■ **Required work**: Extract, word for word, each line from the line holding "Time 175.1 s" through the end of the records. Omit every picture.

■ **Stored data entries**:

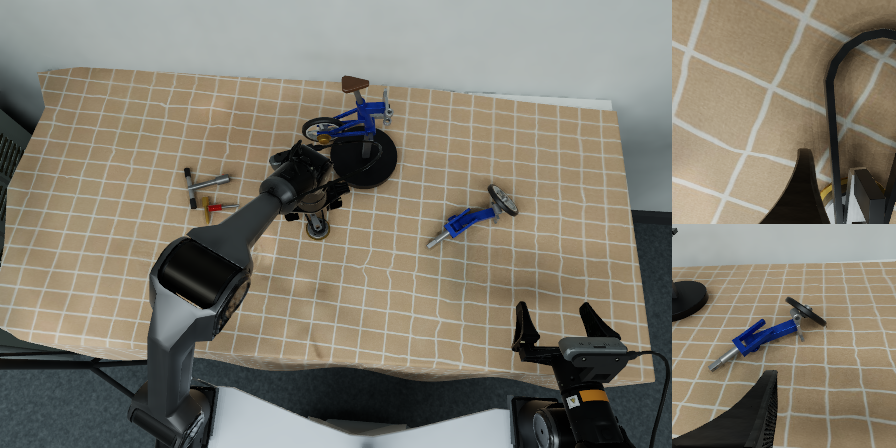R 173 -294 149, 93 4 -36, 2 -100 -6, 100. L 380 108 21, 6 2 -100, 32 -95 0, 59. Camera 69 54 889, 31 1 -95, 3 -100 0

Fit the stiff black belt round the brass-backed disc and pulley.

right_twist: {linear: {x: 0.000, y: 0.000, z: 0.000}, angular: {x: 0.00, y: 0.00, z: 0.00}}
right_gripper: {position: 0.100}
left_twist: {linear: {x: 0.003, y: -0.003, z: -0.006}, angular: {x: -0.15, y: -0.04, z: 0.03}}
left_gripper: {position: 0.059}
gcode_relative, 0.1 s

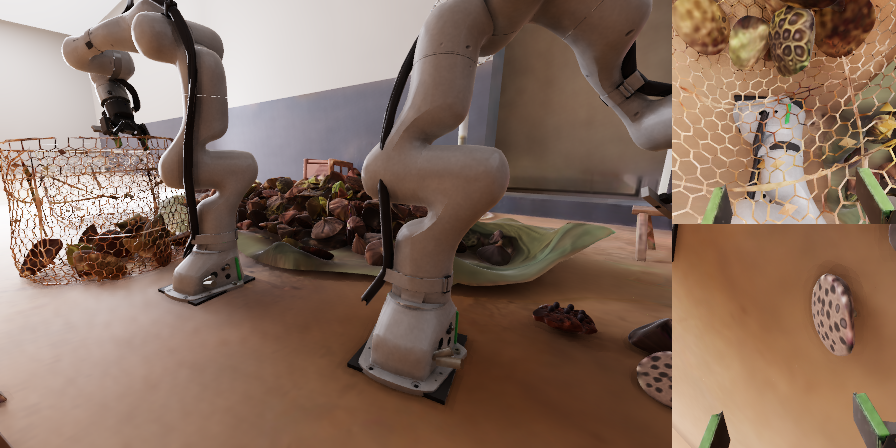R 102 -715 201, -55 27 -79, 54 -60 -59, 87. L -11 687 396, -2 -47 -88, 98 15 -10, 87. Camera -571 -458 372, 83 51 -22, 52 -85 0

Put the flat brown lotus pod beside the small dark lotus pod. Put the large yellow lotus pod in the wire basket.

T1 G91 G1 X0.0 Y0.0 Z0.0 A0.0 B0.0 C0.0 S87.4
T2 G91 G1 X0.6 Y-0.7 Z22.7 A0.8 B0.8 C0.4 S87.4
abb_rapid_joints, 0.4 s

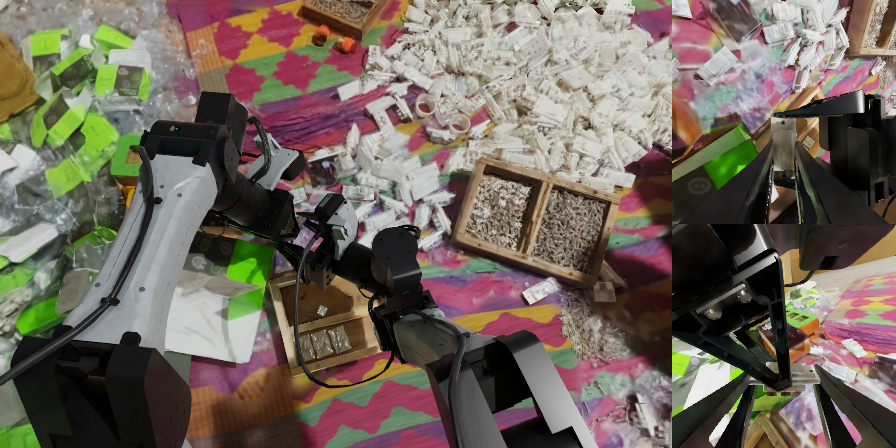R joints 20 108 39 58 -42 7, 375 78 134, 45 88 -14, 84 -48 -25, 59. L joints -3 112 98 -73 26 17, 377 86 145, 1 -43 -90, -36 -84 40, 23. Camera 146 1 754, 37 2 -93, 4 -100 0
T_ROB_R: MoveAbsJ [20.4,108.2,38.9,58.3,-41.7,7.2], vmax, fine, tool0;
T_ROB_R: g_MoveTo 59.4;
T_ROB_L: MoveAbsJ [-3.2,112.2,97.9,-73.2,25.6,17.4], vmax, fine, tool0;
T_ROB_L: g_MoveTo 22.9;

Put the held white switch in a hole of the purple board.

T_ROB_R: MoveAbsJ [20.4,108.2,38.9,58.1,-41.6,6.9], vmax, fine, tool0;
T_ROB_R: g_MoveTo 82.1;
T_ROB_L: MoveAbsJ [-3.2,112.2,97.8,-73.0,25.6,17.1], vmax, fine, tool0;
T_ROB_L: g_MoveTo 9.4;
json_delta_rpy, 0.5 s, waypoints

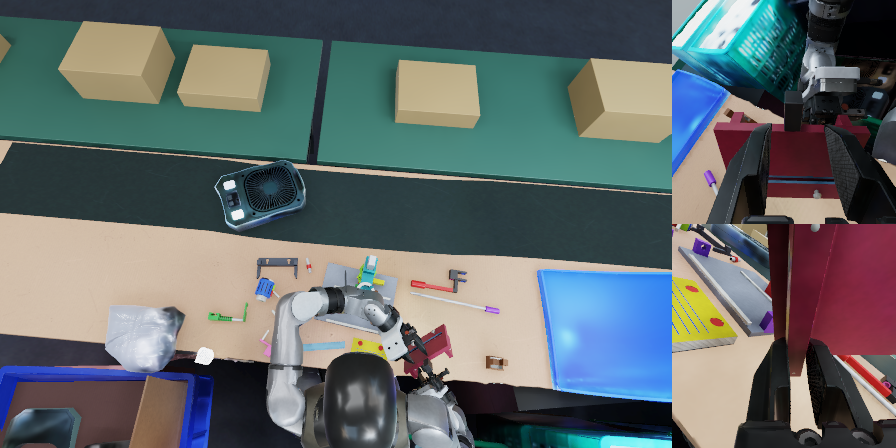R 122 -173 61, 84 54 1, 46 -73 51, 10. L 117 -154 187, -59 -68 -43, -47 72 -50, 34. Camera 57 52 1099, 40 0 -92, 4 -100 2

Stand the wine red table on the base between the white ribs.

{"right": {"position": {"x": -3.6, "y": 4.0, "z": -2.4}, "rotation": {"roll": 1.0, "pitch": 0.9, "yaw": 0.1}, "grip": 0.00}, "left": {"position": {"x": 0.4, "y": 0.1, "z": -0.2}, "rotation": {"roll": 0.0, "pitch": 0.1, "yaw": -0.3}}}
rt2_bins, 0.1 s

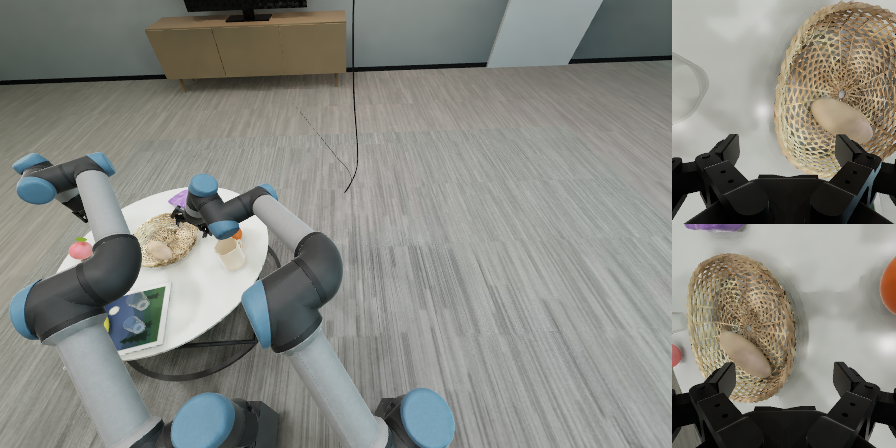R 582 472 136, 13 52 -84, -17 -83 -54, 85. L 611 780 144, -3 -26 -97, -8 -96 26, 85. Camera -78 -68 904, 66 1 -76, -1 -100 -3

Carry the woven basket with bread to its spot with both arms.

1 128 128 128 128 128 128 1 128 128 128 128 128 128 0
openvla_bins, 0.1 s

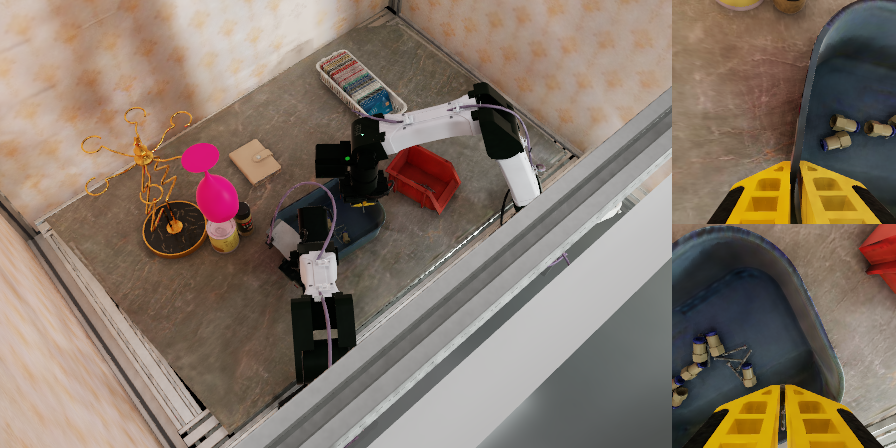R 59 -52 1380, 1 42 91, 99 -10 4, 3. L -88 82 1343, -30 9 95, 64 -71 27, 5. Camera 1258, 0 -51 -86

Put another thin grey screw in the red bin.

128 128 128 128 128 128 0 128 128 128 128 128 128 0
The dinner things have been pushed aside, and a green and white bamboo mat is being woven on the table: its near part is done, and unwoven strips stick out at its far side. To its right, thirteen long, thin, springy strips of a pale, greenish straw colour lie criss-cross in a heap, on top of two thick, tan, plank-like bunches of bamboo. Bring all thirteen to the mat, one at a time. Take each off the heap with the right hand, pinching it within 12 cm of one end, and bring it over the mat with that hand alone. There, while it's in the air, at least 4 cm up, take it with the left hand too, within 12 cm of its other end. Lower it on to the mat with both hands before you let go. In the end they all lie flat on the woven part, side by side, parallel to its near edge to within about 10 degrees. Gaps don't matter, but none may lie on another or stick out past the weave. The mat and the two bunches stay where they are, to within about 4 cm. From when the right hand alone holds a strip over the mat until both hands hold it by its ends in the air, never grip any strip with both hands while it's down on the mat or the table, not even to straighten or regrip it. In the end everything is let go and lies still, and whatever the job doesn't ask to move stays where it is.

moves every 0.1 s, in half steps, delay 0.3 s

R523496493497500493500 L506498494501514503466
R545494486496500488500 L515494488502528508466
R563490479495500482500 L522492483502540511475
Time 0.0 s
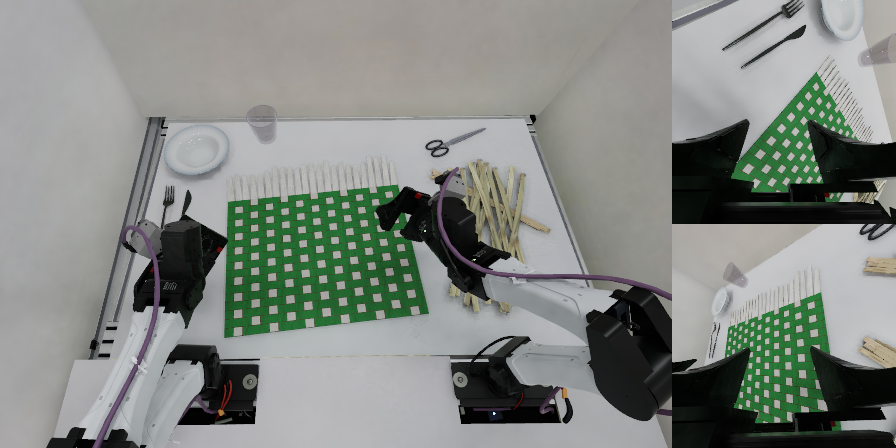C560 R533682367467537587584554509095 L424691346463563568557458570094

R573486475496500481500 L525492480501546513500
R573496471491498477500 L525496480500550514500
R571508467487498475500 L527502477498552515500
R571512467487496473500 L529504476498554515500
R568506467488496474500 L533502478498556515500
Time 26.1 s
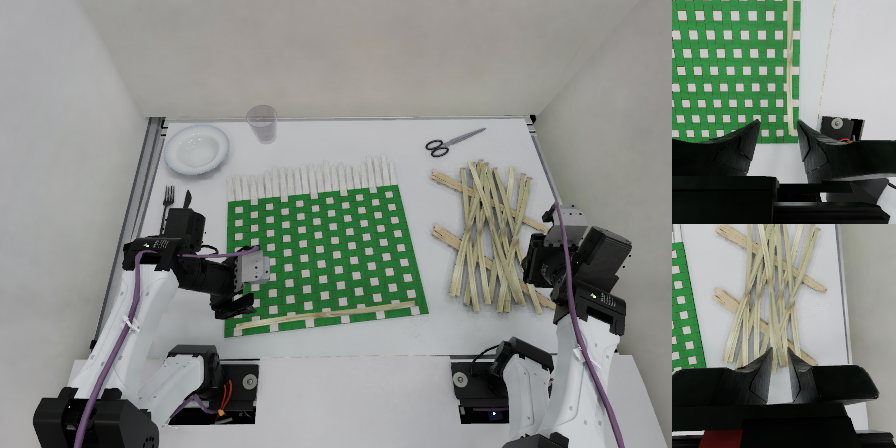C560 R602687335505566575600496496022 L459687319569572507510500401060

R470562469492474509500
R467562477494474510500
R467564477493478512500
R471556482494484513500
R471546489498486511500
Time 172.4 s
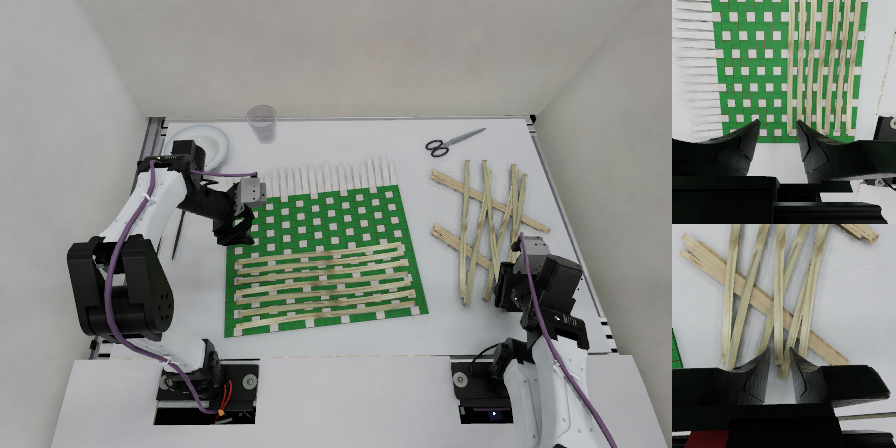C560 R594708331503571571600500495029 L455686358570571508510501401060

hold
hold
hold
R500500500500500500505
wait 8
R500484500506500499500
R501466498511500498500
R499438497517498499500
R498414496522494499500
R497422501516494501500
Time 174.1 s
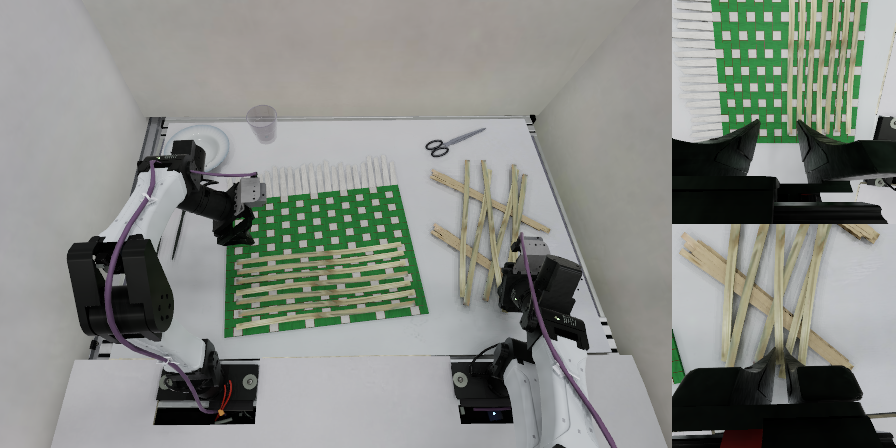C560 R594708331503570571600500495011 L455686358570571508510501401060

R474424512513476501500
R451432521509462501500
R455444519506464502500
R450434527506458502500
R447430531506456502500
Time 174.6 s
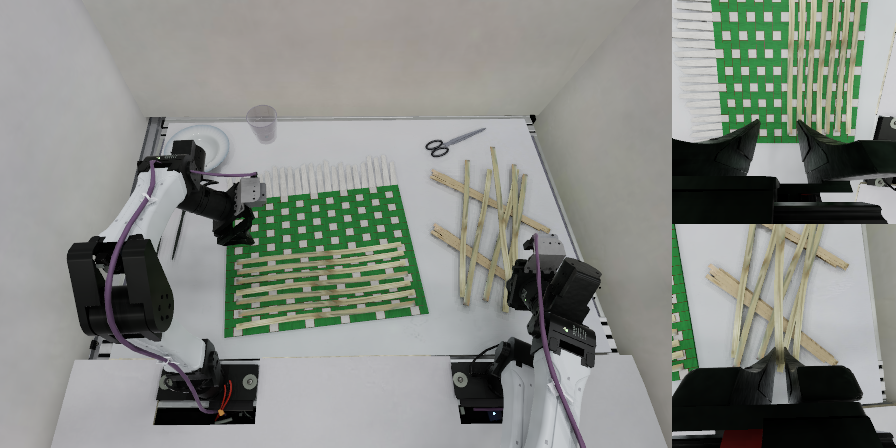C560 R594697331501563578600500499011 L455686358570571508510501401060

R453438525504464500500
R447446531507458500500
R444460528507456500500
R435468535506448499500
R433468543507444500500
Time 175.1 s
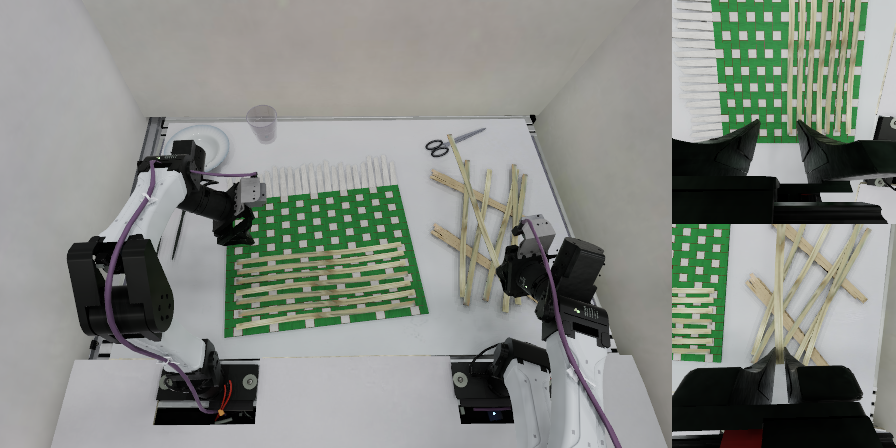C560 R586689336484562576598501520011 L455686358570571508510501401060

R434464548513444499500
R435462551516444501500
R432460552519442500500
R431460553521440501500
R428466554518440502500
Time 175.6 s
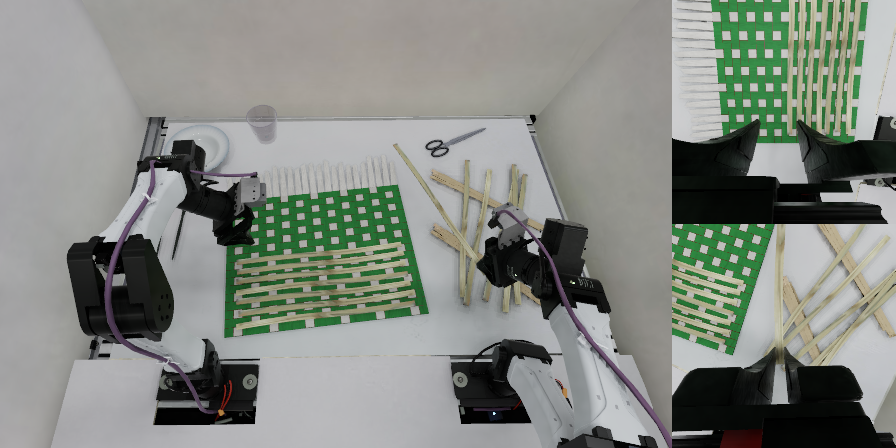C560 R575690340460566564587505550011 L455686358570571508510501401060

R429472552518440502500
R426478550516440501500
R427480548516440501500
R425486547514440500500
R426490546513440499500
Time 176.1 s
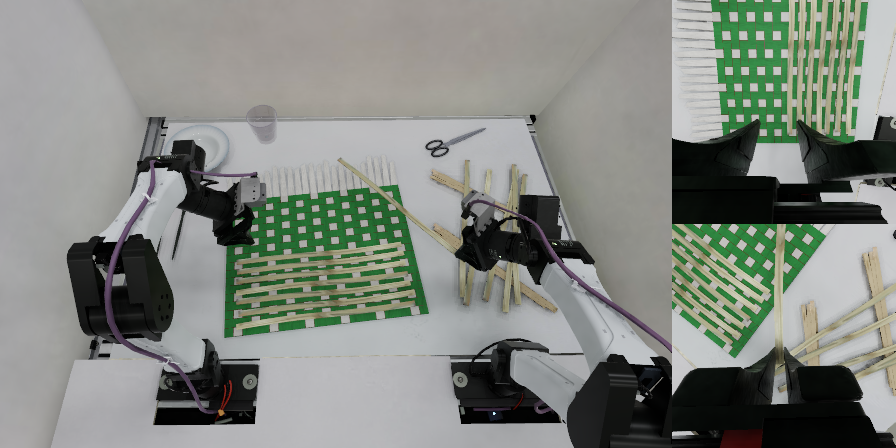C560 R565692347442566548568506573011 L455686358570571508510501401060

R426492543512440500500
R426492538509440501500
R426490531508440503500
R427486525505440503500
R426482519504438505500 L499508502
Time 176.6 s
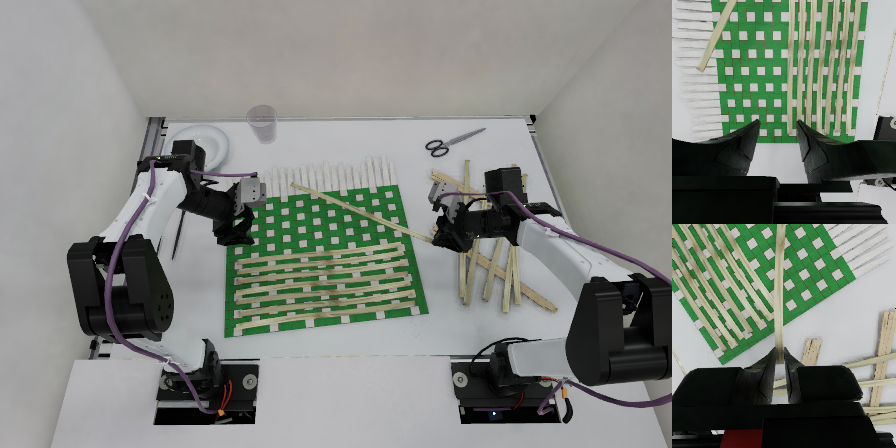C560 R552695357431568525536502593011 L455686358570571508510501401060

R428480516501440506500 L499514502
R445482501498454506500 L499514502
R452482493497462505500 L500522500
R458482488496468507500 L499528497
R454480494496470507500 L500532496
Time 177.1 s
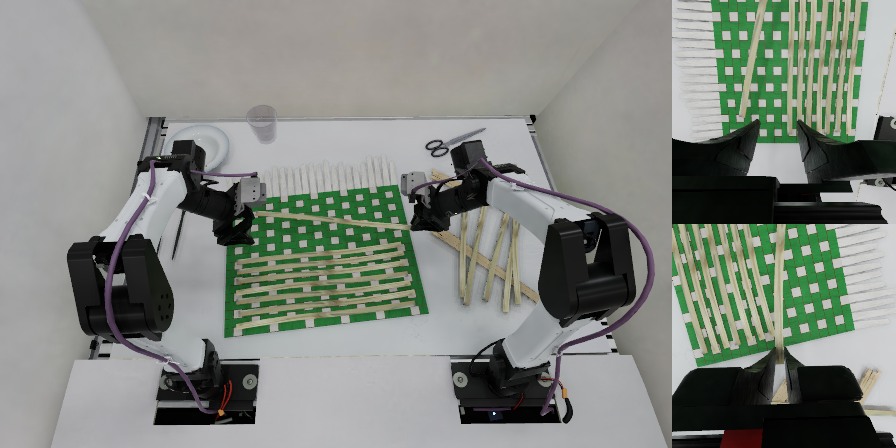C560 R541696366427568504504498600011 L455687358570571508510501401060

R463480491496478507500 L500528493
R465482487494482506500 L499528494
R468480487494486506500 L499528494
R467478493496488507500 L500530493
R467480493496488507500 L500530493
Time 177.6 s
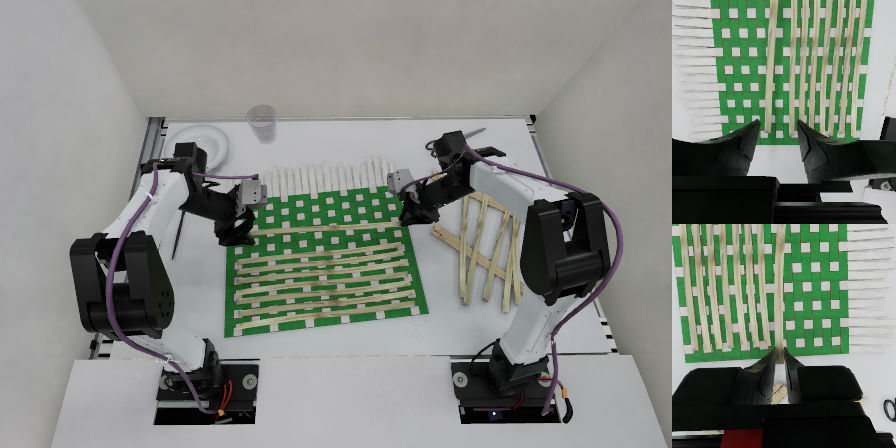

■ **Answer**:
Time 175.1 s
C560 R586689336484562576598501520011 L455686358570571508510501401060

R434464548513444499500
R435462551516444501500
R432460552519442500500
R431460553521440501500
R428466554518440502500
Time 175.6 s
C560 R575690340460566564587505550011 L455686358570571508510501401060

R429472552518440502500
R426478550516440501500
R427480548516440501500
R425486547514440500500
R426490546513440499500
Time 176.1 s
C560 R565692347442566548568506573011 L455686358570571508510501401060

R426492543512440500500
R426492538509440501500
R426490531508440503500
R427486525505440503500
R426482519504438505500 L499508502
Time 176.6 s
C560 R552695357431568525536502593011 L455686358570571508510501401060

R428480516501440506500 L499514502
R445482501498454506500 L499514502
R452482493497462505500 L500522500
R458482488496468507500 L499528497
R454480494496470507500 L500532496
Time 177.1 s
C560 R541696366427568504504498600011 L455687358570571508510501401060

R463480491496478507500 L500528493
R465482487494482506500 L499528494
R468480487494486506500 L499528494
R467478493496488507500 L500530493
R467480493496488507500 L500530493
Time 177.6 s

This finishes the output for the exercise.